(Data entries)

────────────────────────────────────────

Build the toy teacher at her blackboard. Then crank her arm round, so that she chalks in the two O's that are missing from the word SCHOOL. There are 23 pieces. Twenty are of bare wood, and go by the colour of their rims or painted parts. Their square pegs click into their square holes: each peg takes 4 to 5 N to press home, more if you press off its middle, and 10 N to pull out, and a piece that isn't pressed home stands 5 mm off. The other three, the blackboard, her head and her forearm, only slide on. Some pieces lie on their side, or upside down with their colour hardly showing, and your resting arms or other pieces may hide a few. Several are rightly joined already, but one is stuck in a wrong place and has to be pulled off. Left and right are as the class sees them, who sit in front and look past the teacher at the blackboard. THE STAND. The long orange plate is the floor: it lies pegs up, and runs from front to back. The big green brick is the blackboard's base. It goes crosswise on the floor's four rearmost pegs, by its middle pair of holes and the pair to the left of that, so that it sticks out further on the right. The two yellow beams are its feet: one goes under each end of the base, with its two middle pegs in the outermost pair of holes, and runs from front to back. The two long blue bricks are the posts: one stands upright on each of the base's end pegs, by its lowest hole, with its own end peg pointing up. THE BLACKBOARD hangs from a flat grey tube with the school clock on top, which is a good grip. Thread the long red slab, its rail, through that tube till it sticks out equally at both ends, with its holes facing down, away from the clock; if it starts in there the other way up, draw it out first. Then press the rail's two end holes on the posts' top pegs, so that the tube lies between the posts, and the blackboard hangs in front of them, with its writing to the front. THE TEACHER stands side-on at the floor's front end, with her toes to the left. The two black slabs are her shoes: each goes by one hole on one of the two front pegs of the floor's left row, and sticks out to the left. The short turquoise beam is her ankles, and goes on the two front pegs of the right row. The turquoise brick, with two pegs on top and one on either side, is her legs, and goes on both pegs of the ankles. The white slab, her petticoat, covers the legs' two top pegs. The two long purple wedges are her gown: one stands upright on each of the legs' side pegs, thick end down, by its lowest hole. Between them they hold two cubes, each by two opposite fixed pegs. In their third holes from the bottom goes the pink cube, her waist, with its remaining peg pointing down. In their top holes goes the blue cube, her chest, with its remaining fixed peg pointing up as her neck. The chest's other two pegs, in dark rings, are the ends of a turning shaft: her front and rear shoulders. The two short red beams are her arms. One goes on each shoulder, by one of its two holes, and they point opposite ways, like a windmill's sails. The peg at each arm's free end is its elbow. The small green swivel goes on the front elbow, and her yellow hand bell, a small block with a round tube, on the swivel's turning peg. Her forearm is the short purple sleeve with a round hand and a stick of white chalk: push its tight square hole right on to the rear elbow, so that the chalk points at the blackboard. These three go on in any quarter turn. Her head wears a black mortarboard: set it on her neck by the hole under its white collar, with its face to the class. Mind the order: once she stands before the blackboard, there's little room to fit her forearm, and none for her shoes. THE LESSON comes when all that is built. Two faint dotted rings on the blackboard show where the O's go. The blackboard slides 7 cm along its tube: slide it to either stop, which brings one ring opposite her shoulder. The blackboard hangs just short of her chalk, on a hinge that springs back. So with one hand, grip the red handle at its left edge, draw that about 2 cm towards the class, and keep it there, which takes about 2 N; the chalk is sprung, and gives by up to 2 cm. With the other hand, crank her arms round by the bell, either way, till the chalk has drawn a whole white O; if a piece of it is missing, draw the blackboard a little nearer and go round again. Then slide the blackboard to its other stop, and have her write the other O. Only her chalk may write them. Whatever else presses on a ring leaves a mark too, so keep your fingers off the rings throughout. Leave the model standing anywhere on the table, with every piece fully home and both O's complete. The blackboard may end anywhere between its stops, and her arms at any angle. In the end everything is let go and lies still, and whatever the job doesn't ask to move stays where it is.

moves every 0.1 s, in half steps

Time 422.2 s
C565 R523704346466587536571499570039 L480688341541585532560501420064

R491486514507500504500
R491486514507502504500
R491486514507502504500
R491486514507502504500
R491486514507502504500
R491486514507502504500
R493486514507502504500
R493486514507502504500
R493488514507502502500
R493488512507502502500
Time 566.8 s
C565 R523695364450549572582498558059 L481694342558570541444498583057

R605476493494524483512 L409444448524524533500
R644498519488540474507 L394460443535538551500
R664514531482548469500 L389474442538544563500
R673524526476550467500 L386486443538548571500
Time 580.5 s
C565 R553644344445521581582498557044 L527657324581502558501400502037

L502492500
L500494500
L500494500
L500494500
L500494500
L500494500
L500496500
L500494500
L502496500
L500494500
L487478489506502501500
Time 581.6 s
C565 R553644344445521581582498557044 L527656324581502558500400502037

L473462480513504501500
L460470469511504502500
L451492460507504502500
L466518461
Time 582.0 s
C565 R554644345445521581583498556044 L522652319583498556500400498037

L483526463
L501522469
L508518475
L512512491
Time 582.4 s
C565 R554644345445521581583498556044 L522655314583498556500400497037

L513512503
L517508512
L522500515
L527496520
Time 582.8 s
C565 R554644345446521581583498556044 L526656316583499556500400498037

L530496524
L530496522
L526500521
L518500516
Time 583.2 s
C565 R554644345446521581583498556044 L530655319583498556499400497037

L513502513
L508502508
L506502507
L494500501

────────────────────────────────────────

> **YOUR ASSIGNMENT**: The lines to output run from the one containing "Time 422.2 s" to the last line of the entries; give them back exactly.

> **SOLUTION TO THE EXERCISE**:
Time 422.2 s
C565 R523704346466587536571499570039 L480688341541585532560501420064

R491486514507500504500
R491486514507502504500
R491486514507502504500
R491486514507502504500
R491486514507502504500
R491486514507502504500
R493486514507502504500
R493486514507502504500
R493488514507502502500
R493488512507502502500
Time 566.8 s
C565 R523695364450549572582498558059 L481694342558570541444498583057

R605476493494524483512 L409444448524524533500
R644498519488540474507 L394460443535538551500
R664514531482548469500 L389474442538544563500
R673524526476550467500 L386486443538548571500
Time 580.5 s
C565 R553644344445521581582498557044 L527657324581502558501400502037

L502492500
L500494500
L500494500
L500494500
L500494500
L500494500
L500496500
L500494500
L502496500
L500494500
L487478489506502501500
Time 581.6 s
C565 R553644344445521581582498557044 L527656324581502558500400502037

L473462480513504501500
L460470469511504502500
L451492460507504502500
L466518461
Time 582.0 s
C565 R554644345445521581583498556044 L522652319583498556500400498037

L483526463
L501522469
L508518475
L512512491
Time 582.4 s
C565 R554644345445521581583498556044 L522655314583498556500400497037

L513512503
L517508512
L522500515
L527496520
Time 582.8 s
C565 R554644345446521581583498556044 L526656316583499556500400498037

L530496524
L530496522
L526500521
L518500516
Time 583.2 s
C565 R554644345446521581583498556044 L530655319583498556499400497037

L513502513
L508502508
L506502507
L494500501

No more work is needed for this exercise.